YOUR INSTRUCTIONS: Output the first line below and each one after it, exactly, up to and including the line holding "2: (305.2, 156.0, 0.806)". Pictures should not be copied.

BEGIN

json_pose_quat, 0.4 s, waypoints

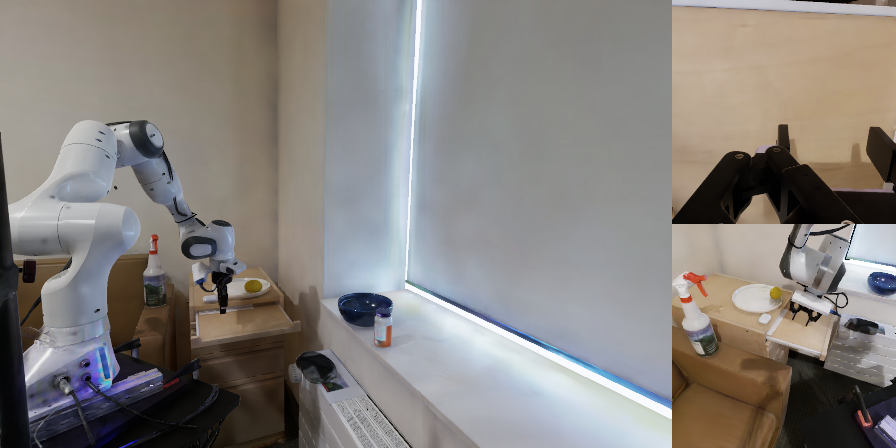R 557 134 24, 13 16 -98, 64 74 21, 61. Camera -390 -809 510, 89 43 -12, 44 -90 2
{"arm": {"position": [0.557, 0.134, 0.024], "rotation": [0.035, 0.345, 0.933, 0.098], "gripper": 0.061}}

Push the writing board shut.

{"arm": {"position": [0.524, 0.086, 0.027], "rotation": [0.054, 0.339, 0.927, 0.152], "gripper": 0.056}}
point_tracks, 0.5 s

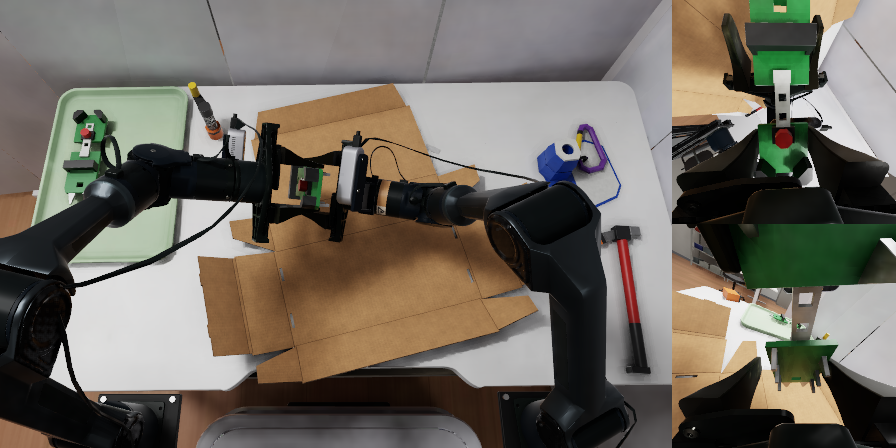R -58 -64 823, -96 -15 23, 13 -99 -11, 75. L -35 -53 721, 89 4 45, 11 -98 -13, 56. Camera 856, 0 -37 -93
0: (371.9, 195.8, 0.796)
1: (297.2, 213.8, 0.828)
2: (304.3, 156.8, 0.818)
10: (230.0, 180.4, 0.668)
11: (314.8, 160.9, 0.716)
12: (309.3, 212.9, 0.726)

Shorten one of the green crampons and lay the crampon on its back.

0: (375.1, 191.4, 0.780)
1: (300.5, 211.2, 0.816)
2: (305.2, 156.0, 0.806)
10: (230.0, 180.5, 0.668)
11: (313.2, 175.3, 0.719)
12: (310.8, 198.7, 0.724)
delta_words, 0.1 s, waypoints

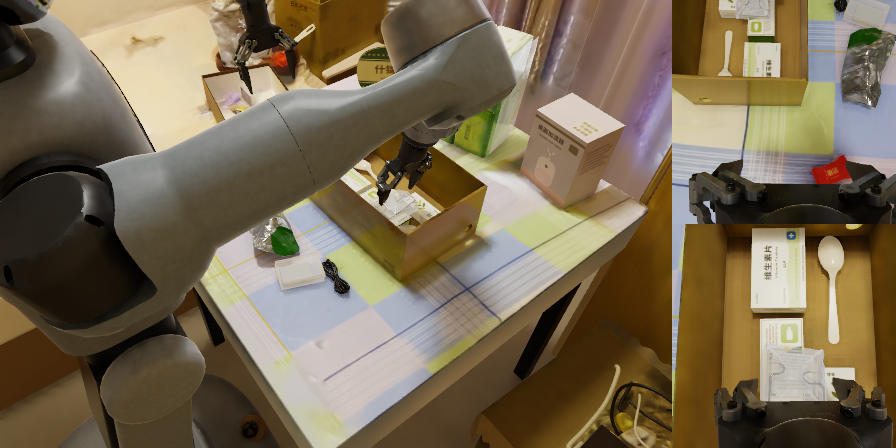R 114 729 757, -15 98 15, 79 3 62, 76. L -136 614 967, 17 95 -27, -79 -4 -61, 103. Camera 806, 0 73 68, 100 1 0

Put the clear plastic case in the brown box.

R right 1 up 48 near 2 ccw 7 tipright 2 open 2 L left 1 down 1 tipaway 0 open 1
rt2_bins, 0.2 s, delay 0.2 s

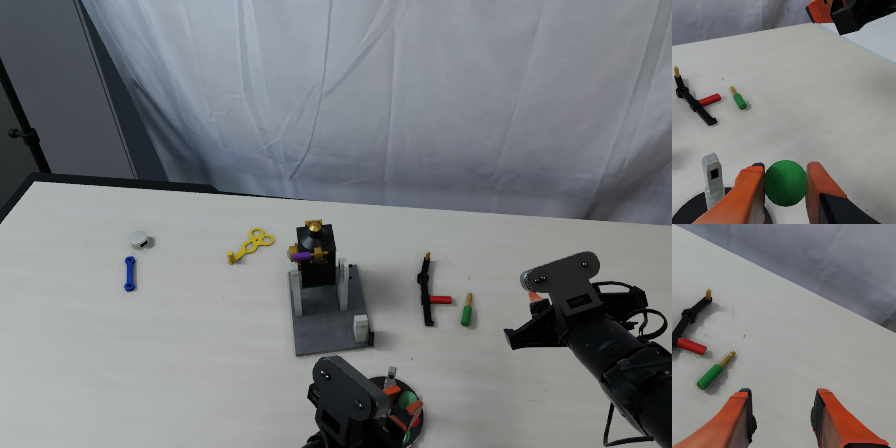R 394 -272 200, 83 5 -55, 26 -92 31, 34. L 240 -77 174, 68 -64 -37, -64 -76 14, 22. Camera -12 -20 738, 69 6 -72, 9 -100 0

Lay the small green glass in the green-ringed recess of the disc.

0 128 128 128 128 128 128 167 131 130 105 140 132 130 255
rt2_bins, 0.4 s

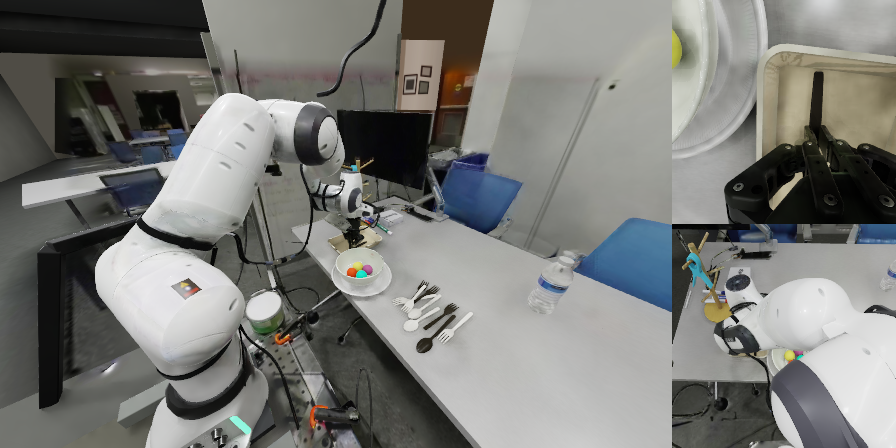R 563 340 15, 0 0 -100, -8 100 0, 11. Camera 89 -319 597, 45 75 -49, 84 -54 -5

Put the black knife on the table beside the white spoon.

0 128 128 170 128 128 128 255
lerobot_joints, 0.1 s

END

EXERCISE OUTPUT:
json_pose_quat, 0.4 s, waypoints

R 557 134 24, 13 16 -98, 64 74 21, 61. Camera -390 -809 510, 89 43 -12, 44 -90 2
{"arm": {"position": [0.557, 0.134, 0.024], "rotation": [0.035, 0.345, 0.933, 0.098], "gripper": 0.061}}

Push the writing board shut.

{"arm": {"position": [0.524, 0.086, 0.027], "rotation": [0.054, 0.339, 0.927, 0.152], "gripper": 0.056}}
point_tracks, 0.5 s

R -58 -64 823, -96 -15 23, 13 -99 -11, 75. L -35 -53 721, 89 4 45, 11 -98 -13, 56. Camera 856, 0 -37 -93
0: (371.9, 195.8, 0.796)
1: (297.2, 213.8, 0.828)
2: (304.3, 156.8, 0.818)
10: (230.0, 180.4, 0.668)
11: (314.8, 160.9, 0.716)
12: (309.3, 212.9, 0.726)

Shorten one of the green crampons and lay the crampon on its back.

0: (375.1, 191.4, 0.780)
1: (300.5, 211.2, 0.816)
2: (305.2, 156.0, 0.806)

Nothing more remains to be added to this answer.